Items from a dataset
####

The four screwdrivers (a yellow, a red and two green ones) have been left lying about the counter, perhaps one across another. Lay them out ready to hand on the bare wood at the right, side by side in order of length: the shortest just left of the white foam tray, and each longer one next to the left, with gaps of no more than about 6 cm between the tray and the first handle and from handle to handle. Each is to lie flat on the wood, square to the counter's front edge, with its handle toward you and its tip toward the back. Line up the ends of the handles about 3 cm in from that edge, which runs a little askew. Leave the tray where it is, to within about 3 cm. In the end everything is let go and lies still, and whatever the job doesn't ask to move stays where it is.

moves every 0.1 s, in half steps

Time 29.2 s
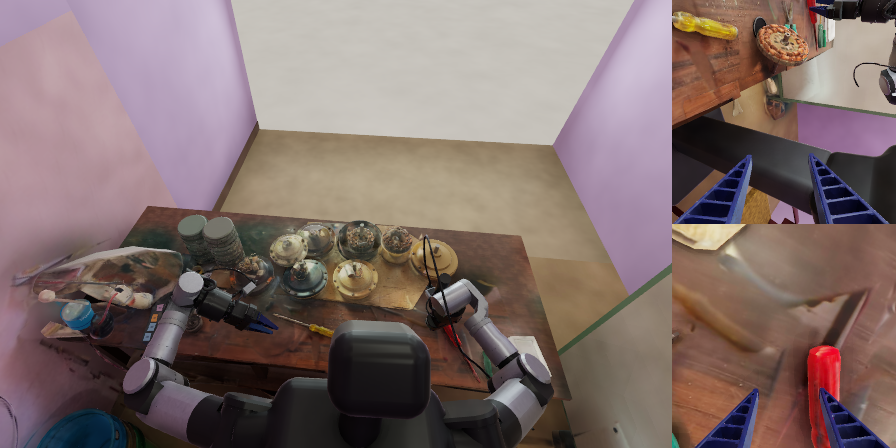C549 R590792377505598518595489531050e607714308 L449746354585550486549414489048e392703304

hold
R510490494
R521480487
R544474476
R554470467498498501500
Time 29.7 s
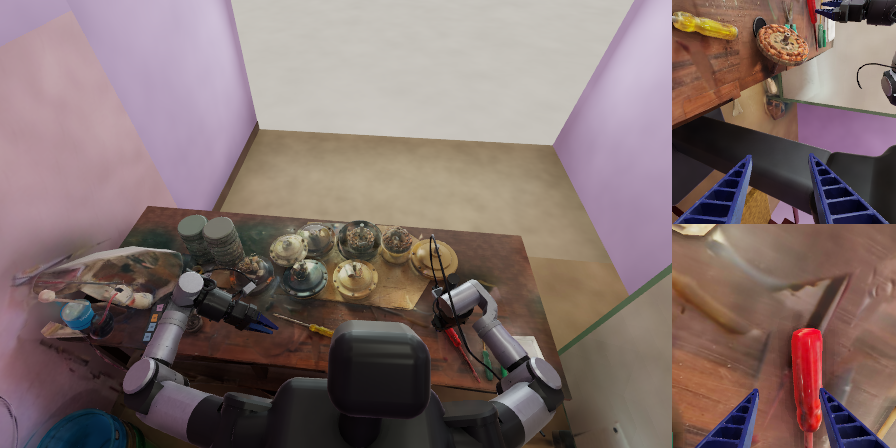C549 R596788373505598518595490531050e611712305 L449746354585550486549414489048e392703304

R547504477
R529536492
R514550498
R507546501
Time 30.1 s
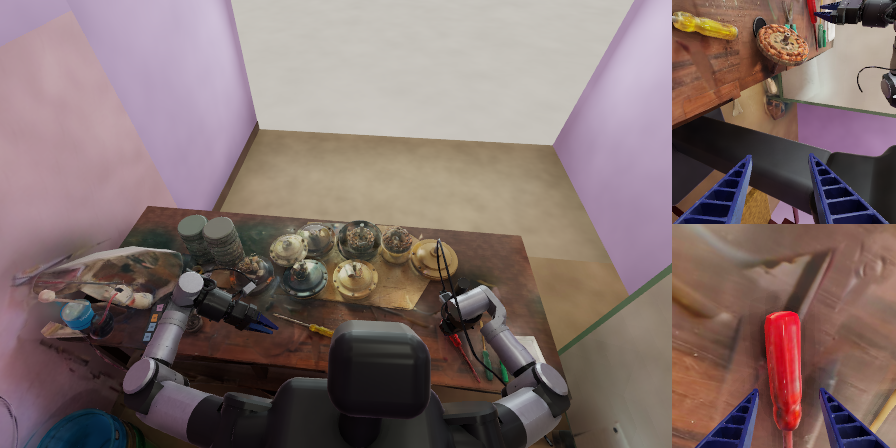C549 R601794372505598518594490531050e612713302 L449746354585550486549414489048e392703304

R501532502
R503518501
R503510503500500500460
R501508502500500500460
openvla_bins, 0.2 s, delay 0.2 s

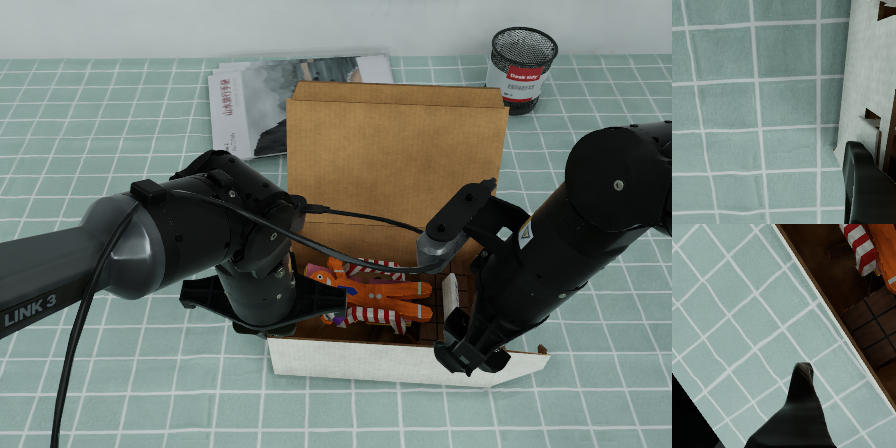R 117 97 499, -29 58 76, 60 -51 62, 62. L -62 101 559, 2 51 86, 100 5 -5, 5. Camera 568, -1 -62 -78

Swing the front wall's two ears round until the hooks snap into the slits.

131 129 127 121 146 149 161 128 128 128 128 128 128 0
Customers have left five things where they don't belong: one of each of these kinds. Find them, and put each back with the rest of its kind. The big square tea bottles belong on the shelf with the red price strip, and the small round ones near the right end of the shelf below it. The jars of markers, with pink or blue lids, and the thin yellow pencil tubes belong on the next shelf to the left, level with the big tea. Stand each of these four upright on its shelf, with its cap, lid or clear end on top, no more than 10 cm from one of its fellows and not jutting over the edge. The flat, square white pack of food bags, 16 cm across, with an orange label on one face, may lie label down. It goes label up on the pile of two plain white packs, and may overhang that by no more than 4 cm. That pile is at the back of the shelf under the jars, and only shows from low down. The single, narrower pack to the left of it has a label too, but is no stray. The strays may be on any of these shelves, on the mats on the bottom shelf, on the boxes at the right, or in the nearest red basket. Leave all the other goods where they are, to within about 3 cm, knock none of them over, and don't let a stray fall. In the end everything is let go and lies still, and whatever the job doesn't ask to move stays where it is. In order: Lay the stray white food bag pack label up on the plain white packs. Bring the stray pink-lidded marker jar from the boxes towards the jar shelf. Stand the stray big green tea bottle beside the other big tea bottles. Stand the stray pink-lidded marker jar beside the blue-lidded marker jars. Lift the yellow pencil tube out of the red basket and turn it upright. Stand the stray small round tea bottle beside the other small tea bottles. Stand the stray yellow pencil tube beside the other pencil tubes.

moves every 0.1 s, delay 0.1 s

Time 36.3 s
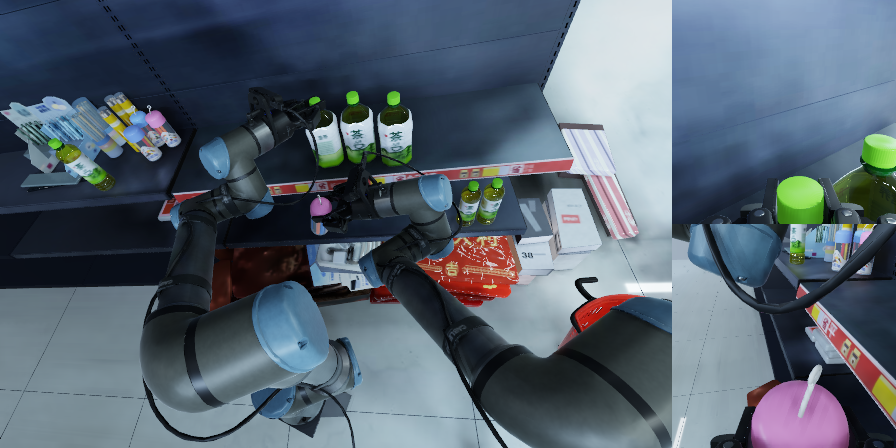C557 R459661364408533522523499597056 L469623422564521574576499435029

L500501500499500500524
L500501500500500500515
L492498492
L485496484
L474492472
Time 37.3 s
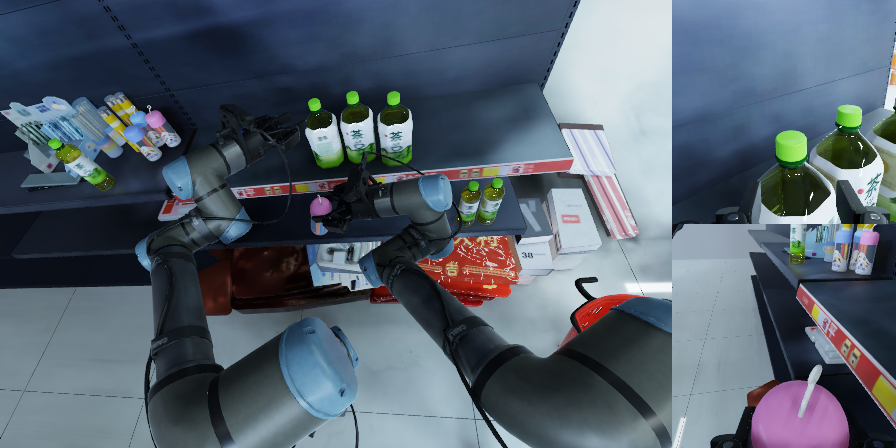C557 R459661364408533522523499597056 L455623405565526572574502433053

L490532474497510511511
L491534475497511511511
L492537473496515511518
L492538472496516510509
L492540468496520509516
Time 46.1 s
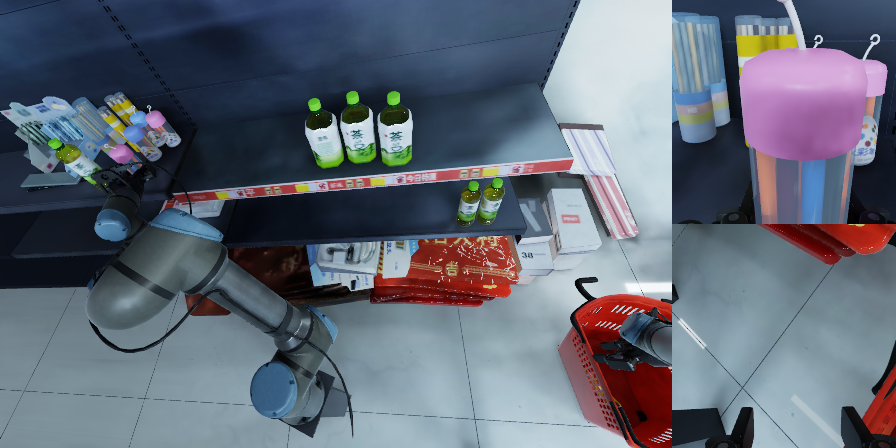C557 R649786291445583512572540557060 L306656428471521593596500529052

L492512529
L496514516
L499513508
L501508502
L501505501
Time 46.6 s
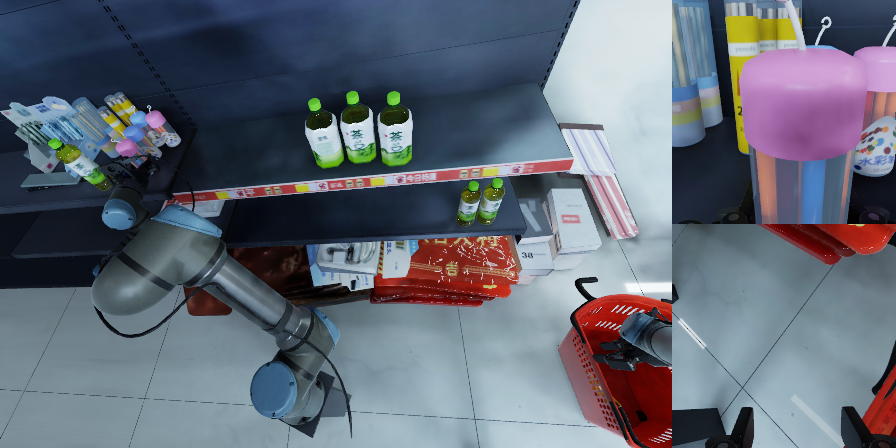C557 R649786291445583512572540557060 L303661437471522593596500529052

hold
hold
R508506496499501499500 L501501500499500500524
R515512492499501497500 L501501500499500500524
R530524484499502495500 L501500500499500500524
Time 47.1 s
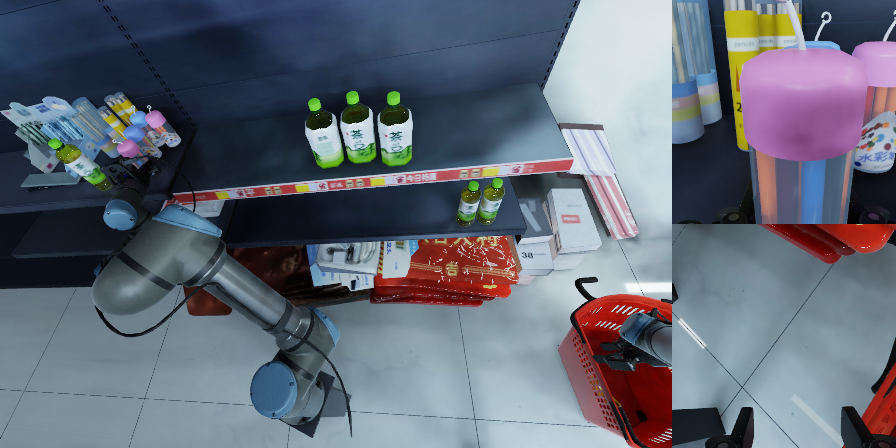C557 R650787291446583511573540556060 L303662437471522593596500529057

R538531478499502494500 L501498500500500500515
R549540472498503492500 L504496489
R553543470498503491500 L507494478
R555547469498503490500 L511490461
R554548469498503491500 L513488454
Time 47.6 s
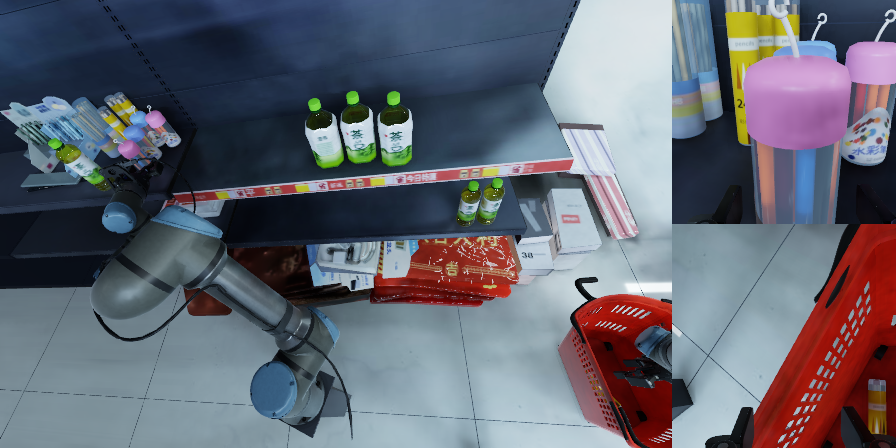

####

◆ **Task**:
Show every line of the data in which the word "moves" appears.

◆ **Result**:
moves every 0.1 s, in half steps
moves every 0.1 s, delay 0.1 s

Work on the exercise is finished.